Kini target mereka adalah memberikan vaksinasi kepada 80 persen warganya agar 'lockdown' bisa diakhiri.

Masih terbuka mendengar saran

Baik Diena maupun Maya mengatakan kekhawatiran terbesar dari pasien mereka adalah soal keamanan vaksin.

"Orang-orang mengira vaksin dibuat terburu-buru dalam waktu kurang dari setahun," kata Maya.

"Untuk mendapatkan persetujuan, [vaksin] selalu harus melalui tahap uji coba penting. Yang dipercepat hanya adalah aspek logistik, sementara penelitian dan hal-hal medis dan klinis masih sama," jelasnya.

Kemudian setelah itu mereka harus berhadapan dengan pertanyaan efek samping vaksin, khususnya AstraZeneca.

"Media selalu menyebutkan isu penggumpalan darah dari AstraZeneca tanpa benar-benar mendiskusikan hal lain, jadi pasien ketakutan dengan penggumpalan darah itu."

Pemberitaan di media soal penggumpalan darah menyebabkan jumlah peminat vaksin AstraZeneca menurun, sehingga Diena harus menjelaskannya kepada para pasiennya yang bertanya.

"Kami menjelaskan kepada mereka bahwa risiko terjadinya penggumpalan darah dari vaksin AstraZeneca, jauh lebih jarang dibandingkan dengan penggumpalan darah yang disebabkan oleh infeksi COVID-19 itu sendiri."

Diena mengatakan banyak pasiennya yang sering membaca informasi tidak akurat dari luar negeri melalui jejaring sosial, seperti WhatsApp dan Facebook.

"Yang mereka ingat selalu yang buruk.
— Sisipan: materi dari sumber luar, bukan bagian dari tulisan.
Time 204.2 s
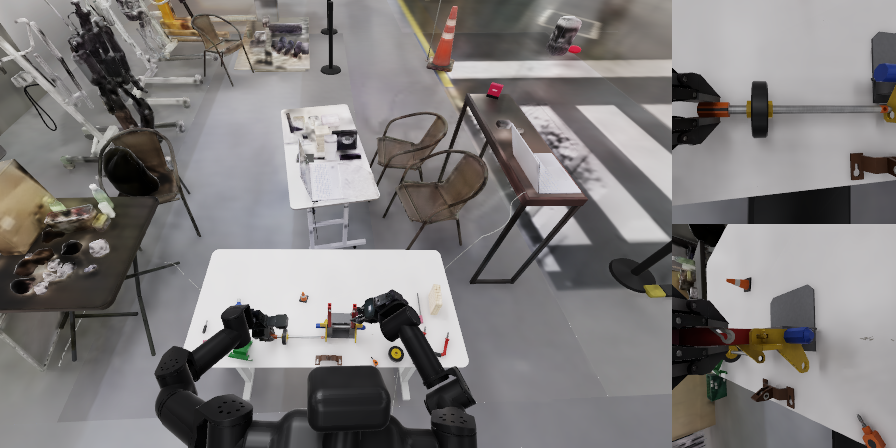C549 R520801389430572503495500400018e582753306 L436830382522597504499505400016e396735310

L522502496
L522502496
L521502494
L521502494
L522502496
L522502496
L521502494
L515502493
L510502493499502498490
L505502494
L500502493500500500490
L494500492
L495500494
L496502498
Tidak ada yang mengatakan mereka merasa baik-baik saja karena vaksin, efek samping yang buruk adalah yang sering didiskusikan."

Diena mengatakan dia senang bisa membantu warga untuk mendapat pengetahuan soal pandemi COVID-19 dan vaksin.
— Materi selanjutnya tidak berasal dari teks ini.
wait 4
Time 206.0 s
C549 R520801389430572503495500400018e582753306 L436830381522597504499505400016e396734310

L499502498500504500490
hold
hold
"Setelah kami jelaskan, mereka mengerti dan mereka bisa membuat keputusan yang lebih baik."

"Itu berarti mereka masih terbuka [untuk mendengarkan saran dari saya] ... maka saya dapat memberikan kepada mereka informasi yang penting," kata Diena.

Sebagai tenaga kesehatan asal Indonesia di Australia, Maya mengaku sedih saat mendengar laporan soal jumlah kasus Indonesia meningkat tajam selama gelombang kedua.
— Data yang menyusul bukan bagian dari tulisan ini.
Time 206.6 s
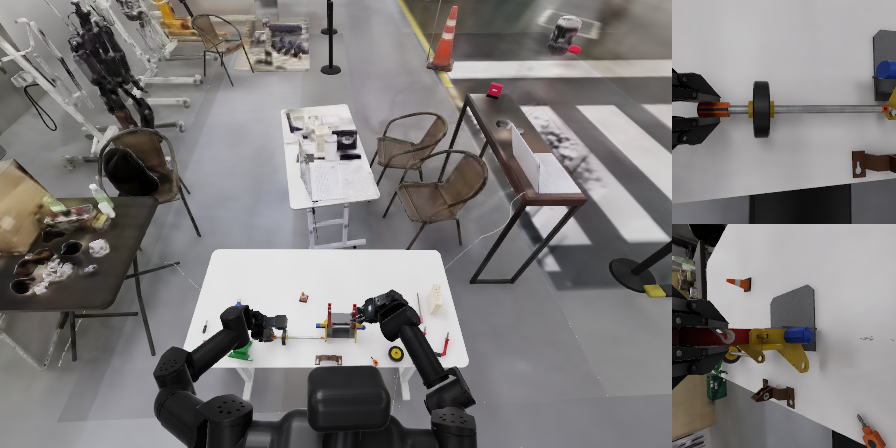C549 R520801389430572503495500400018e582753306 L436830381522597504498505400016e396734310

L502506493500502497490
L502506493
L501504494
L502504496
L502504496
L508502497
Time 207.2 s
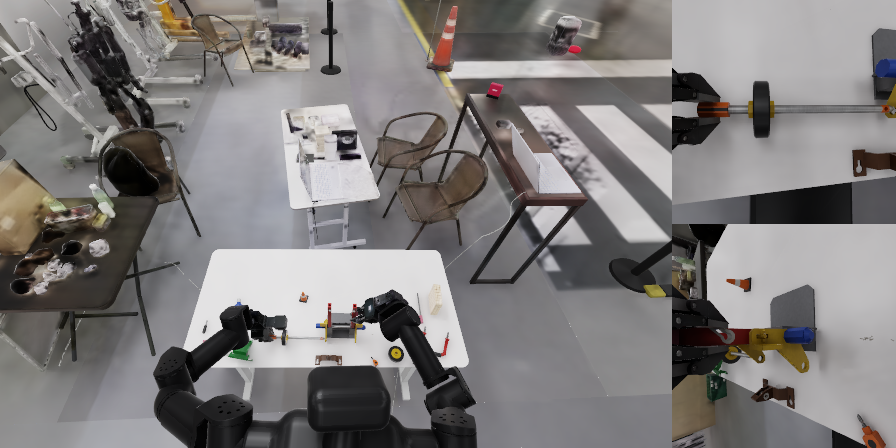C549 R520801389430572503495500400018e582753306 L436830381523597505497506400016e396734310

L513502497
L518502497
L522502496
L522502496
"Situasinya memilukan. Beberapa bulan lalu situasinya benar-benar buruk ... tadinya saya tidak pernah tahu indonesia seburuk itu."

"Dan kita di sini tidak bisa melakukan apa-apa," ujar Maya.

Maya mengatakan Australia termasuk beruntung karena bisa mengendalikan penularan melalui 'lockdown', meski banyak juga warga Australia yang bertanya apakah Pemerintah Australia benar-benar harus memberlakukan peraturan ketat.

"[Tapi] mereka tidak menyaksikan dan belajar dari situasi yang buruk seperti di Indonesia atau negara-negara Asia lainnya, yang benar-benar menderita," ujar Maya.